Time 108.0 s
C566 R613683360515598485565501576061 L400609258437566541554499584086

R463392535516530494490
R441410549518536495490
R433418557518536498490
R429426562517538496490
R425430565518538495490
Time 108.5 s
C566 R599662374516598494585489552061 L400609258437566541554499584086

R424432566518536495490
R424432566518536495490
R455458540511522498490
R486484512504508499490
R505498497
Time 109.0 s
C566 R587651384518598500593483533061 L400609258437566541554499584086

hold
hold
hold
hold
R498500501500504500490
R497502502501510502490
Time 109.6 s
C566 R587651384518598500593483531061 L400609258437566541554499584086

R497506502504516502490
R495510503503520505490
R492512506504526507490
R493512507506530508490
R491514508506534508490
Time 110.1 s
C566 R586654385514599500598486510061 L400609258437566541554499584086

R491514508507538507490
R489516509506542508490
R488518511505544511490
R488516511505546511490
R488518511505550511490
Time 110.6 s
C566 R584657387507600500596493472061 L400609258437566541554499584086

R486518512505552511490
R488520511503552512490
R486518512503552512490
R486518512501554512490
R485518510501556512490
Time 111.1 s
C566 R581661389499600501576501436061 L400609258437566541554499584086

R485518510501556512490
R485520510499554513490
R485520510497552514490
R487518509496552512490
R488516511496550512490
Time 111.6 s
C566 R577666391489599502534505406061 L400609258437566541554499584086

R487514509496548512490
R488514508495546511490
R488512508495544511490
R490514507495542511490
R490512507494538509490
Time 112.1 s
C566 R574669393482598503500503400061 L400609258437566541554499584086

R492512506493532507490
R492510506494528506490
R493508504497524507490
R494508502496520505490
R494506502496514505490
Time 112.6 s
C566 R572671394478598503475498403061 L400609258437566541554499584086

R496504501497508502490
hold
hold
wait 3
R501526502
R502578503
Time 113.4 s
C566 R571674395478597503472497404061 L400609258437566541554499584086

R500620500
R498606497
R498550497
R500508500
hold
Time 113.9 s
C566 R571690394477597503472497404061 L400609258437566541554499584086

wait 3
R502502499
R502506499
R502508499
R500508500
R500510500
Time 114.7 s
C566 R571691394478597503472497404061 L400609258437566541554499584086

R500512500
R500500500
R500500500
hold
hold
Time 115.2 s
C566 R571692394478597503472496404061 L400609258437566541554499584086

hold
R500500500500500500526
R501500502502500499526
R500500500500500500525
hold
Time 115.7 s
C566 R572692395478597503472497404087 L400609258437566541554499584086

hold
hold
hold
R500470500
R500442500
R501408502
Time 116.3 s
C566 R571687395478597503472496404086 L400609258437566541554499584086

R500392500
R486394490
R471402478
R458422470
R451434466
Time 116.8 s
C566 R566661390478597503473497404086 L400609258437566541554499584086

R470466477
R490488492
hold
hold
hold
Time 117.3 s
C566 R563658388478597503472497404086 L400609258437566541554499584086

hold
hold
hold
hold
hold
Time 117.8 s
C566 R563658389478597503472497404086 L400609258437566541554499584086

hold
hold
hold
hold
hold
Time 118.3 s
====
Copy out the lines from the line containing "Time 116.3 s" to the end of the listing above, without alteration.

Time 116.3 s
C566 R571687395478597503472496404086 L400609258437566541554499584086

R500392500
R486394490
R471402478
R458422470
R451434466
Time 116.8 s
C566 R566661390478597503473497404086 L400609258437566541554499584086

R470466477
R490488492
hold
hold
hold
Time 117.3 s
C566 R563658388478597503472497404086 L400609258437566541554499584086

hold
hold
hold
hold
hold
Time 117.8 s
C566 R563658389478597503472497404086 L400609258437566541554499584086

hold
hold
hold
hold
hold
Time 118.3 s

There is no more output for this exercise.